Misschien weet de auteur met zijn nieuwe, korte roman 'Als een dief in de nacht' ook jongeren voor zich in te nemen. En niet uitsluitend vanwege het feit dat het zo'n lekker dun boekje is. Geschreven in de hem eigen, licht onderkoelde, ironiserende en verzorgde stijl lijkt de roman aanvankelijk niet te verschillen van Eric de Kuypers andere werk: herinneringen aan een voorgoed voorbije jeugd, met een vleug weemoed over de 'temps perdu'.

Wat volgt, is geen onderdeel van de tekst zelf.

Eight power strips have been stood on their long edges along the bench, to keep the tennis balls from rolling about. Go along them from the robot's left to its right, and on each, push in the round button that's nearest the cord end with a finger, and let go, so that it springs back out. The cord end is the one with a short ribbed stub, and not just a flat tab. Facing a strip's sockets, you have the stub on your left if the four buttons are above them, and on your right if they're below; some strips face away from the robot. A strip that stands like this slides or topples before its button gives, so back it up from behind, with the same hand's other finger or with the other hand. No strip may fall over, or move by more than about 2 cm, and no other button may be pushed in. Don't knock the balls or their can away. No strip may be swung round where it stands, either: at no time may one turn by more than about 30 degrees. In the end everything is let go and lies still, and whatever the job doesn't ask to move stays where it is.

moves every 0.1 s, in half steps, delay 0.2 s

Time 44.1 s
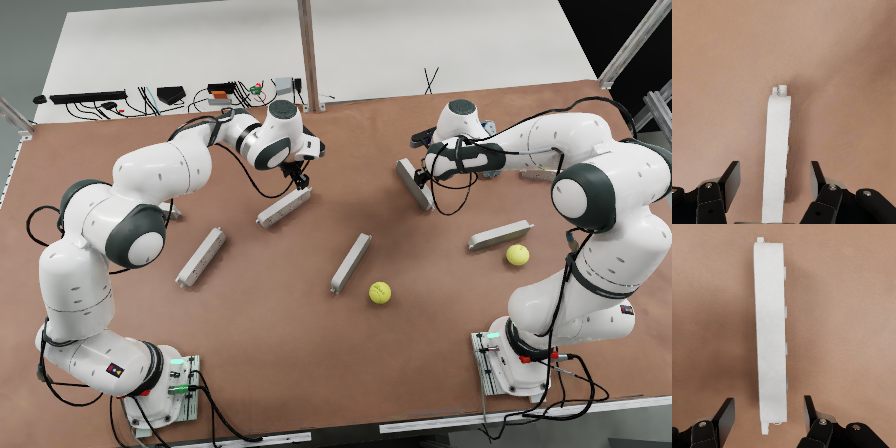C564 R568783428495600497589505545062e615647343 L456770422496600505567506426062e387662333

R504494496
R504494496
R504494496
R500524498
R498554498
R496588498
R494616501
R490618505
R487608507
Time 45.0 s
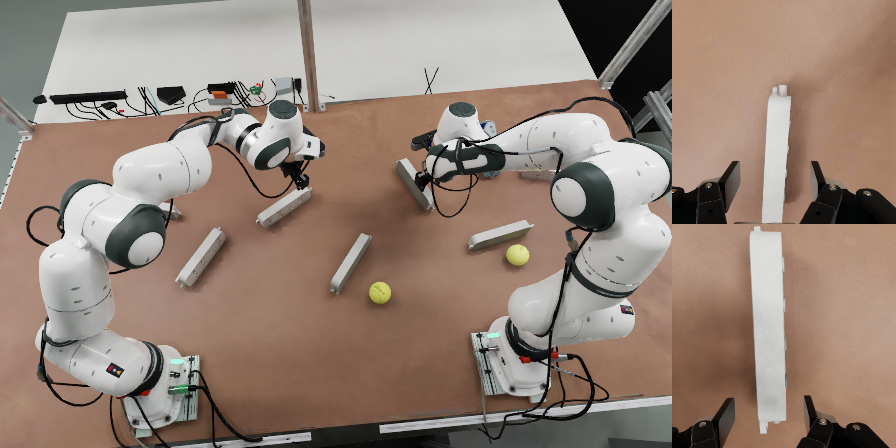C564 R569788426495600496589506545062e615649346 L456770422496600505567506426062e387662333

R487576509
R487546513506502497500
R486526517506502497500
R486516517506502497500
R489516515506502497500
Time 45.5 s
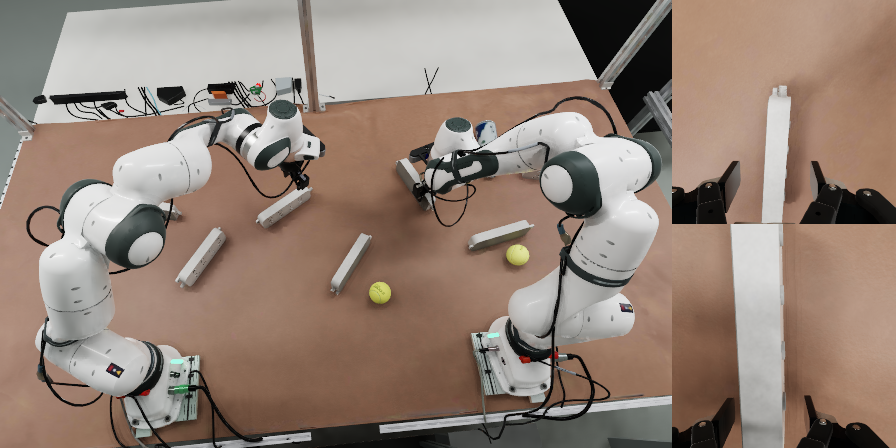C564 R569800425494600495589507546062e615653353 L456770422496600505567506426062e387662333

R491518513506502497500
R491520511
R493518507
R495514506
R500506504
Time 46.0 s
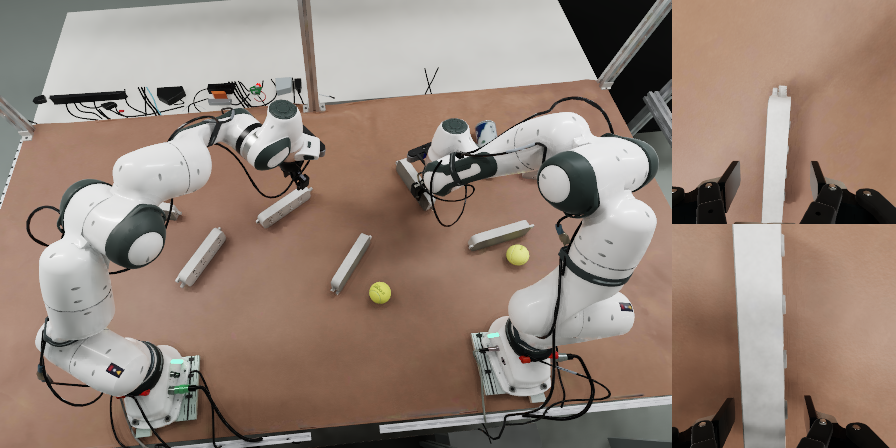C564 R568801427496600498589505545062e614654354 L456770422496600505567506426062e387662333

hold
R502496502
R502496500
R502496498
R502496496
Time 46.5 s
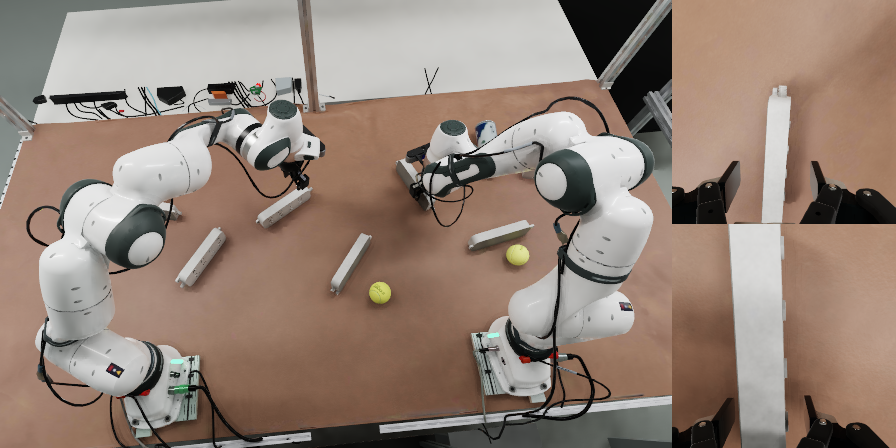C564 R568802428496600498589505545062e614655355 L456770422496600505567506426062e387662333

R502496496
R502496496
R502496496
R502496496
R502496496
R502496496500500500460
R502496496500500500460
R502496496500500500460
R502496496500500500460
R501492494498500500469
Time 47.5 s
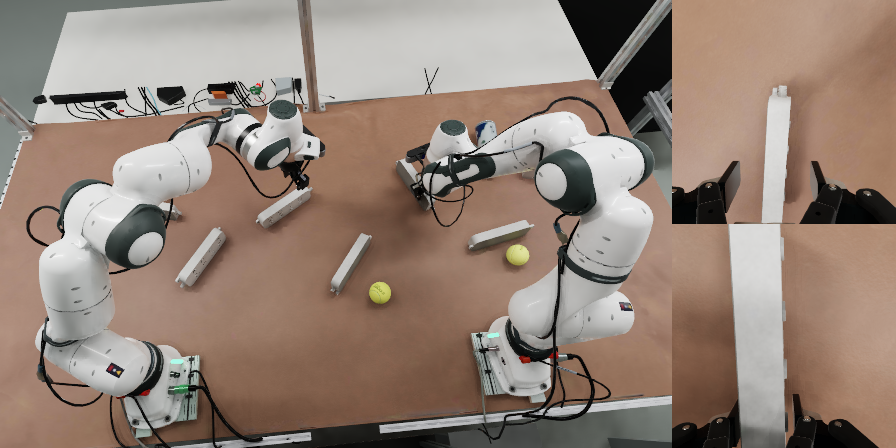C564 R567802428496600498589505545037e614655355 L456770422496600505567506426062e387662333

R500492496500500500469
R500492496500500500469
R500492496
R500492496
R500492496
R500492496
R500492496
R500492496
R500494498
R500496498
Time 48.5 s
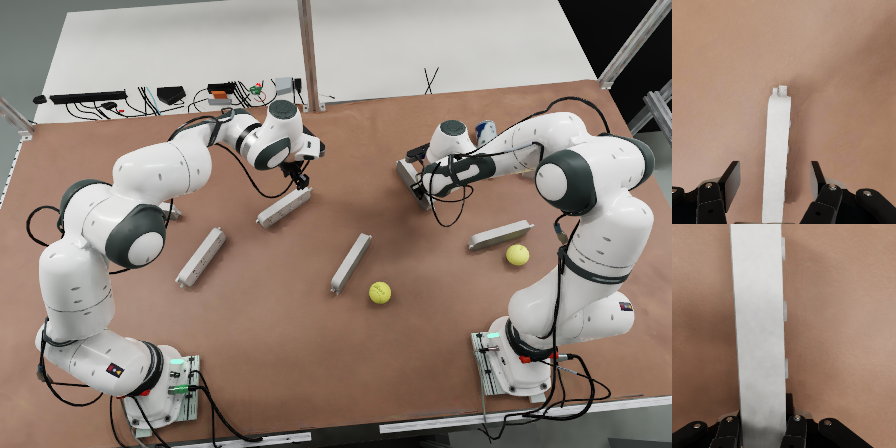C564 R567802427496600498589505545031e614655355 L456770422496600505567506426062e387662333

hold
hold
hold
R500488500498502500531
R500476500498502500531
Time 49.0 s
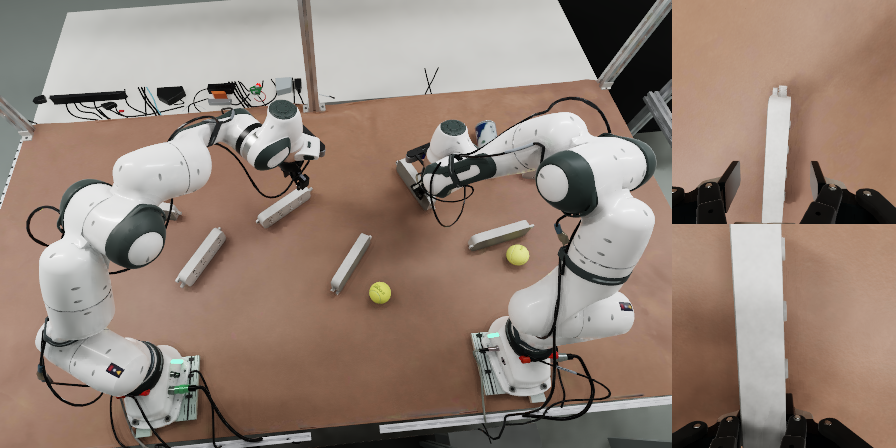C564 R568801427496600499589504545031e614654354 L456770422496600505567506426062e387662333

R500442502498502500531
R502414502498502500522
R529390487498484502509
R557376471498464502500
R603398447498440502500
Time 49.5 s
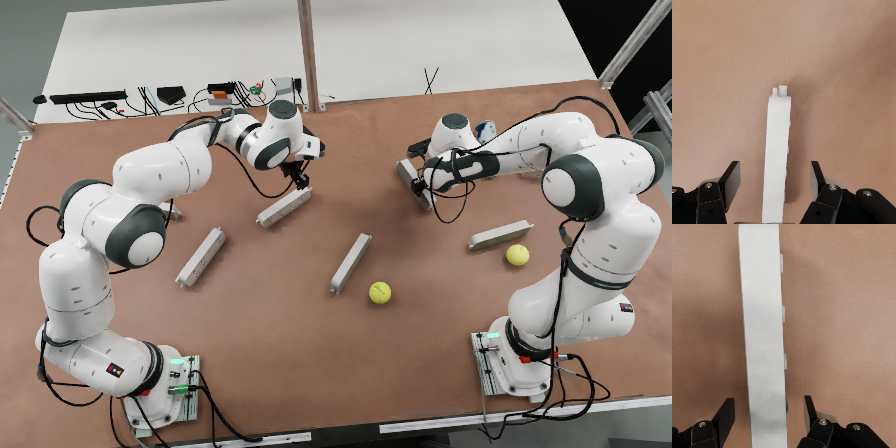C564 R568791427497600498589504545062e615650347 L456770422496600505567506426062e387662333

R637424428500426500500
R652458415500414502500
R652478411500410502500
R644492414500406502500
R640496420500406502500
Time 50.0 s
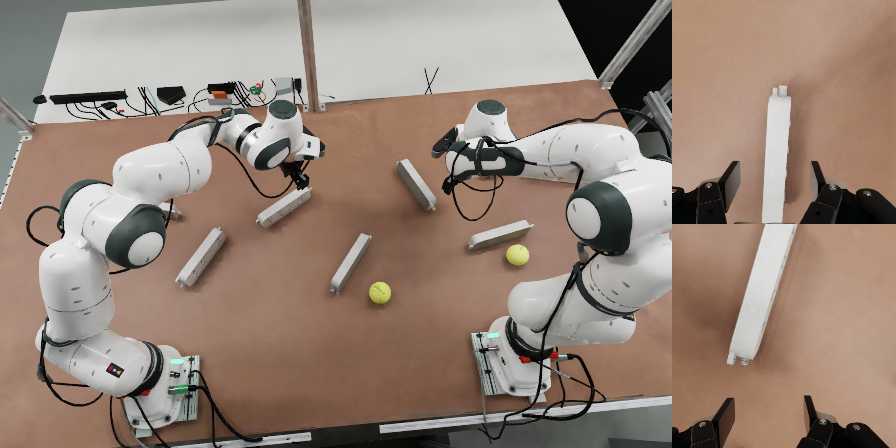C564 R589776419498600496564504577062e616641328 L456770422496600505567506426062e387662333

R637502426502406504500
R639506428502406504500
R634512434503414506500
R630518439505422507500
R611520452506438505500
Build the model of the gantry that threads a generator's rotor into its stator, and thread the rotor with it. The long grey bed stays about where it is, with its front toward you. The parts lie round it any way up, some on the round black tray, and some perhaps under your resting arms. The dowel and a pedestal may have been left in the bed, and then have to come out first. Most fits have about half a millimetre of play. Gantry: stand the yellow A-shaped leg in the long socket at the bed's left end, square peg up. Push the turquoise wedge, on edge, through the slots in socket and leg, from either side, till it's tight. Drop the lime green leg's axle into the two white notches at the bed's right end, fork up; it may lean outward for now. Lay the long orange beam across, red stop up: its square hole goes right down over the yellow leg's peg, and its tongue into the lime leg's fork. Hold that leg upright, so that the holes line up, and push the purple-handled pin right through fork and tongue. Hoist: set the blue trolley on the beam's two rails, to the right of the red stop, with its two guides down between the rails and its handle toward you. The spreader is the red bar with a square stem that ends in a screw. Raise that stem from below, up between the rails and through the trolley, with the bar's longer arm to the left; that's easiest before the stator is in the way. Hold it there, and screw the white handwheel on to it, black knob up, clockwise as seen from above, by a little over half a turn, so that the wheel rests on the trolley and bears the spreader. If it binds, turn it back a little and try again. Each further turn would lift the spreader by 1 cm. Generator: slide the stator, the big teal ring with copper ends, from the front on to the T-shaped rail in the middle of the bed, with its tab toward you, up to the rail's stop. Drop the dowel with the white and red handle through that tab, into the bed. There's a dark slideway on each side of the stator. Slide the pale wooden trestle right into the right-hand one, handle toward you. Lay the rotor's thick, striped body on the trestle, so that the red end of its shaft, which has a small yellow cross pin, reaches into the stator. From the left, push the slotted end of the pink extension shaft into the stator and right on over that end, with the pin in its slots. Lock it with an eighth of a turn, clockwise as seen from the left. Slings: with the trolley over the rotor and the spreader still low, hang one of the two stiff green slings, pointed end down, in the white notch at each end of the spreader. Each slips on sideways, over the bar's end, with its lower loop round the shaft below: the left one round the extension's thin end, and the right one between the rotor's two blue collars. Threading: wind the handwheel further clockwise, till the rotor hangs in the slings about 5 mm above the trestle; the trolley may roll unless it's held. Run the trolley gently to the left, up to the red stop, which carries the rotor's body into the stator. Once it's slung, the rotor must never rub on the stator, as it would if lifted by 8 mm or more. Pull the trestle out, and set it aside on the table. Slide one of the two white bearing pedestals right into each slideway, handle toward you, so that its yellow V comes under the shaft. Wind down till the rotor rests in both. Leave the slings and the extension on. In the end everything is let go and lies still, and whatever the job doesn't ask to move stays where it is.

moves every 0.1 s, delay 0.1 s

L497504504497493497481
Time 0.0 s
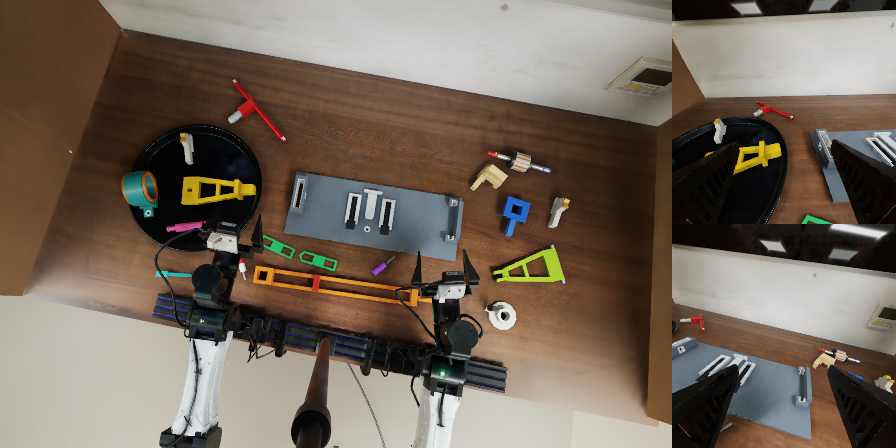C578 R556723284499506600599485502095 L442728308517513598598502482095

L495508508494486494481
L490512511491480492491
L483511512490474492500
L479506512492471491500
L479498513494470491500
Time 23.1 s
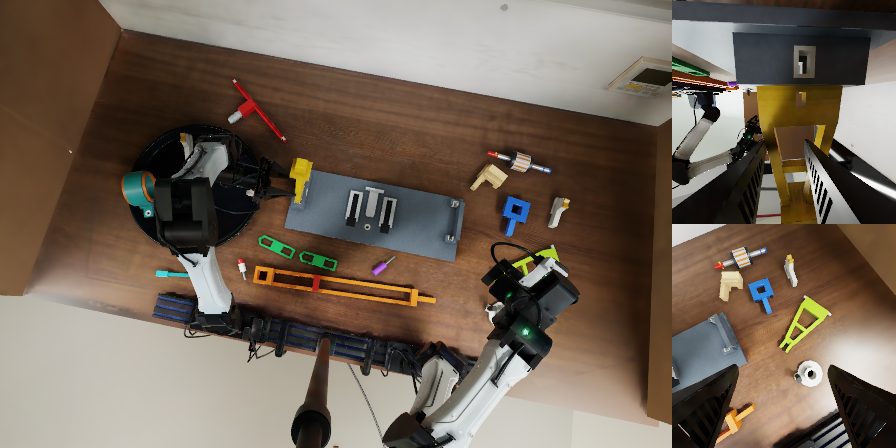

Met zijn moeder neemt de 'ik' -voorlopig voor onbepaalde tijd- zijn intrek in een luxe appartement van de Résidence Palace, een gebouwencomplex in het centrum van Brussel. Zulks op verzoek van de eigenlijke bewoners, het gezin van Albert, de jongere broer van de moeder. Het is een jaar voor de tweede wereldoorlog en Albert is onverwacht naar een diplomatieke post in het buitenland gezonden.
Naarmate de tijd verstrijkt doen zich allerlei vreemde zaken voor. Niemand lijkt precies te weten waar Albert uithangt en wat hij doet, zelfs zijn opdrachtgever, 'het ministerie' niet. Brieven uit het buitenland komen slechts af en toe. De bewoners van het appartement krijgen te maken met merkwaardige nachtelijke geluiden en andere onverklaarbare verschijnselen.
De gebeurtenissen komen in een stroomversnelling als Philippe, de zoon van Albert, opduikt. Er wordt een moord gepleegd, een rebellerende jeugdbende zet een ontvoering op touw en stukje bij beetje doen moeder en zoon enkele gruwelijke ontdekkingen.
Pas halverwege het boek wordt duidelijk dat het onschuldige begin -waarin De Kuyper met kleine verwijzingen (o.a. naar tante Jeannot) het verhaal onnadrukkelijk plaatst in de context van zijn andere werk- slechts schijn is en onbeduidende kleinigheden plotseling een belangrijke functie blijken te hebben.
Met 'Een dief in de nacht' schreef Eric de Kuyper een roman, waarin hij zijn afgewogen taalgebruik, met veel oog voor details, moeiteloos weet te combineren met een spannend verhaal. Kortom: een juweeltje van vertelkunst. En niet alleen voor middelbare scholieren.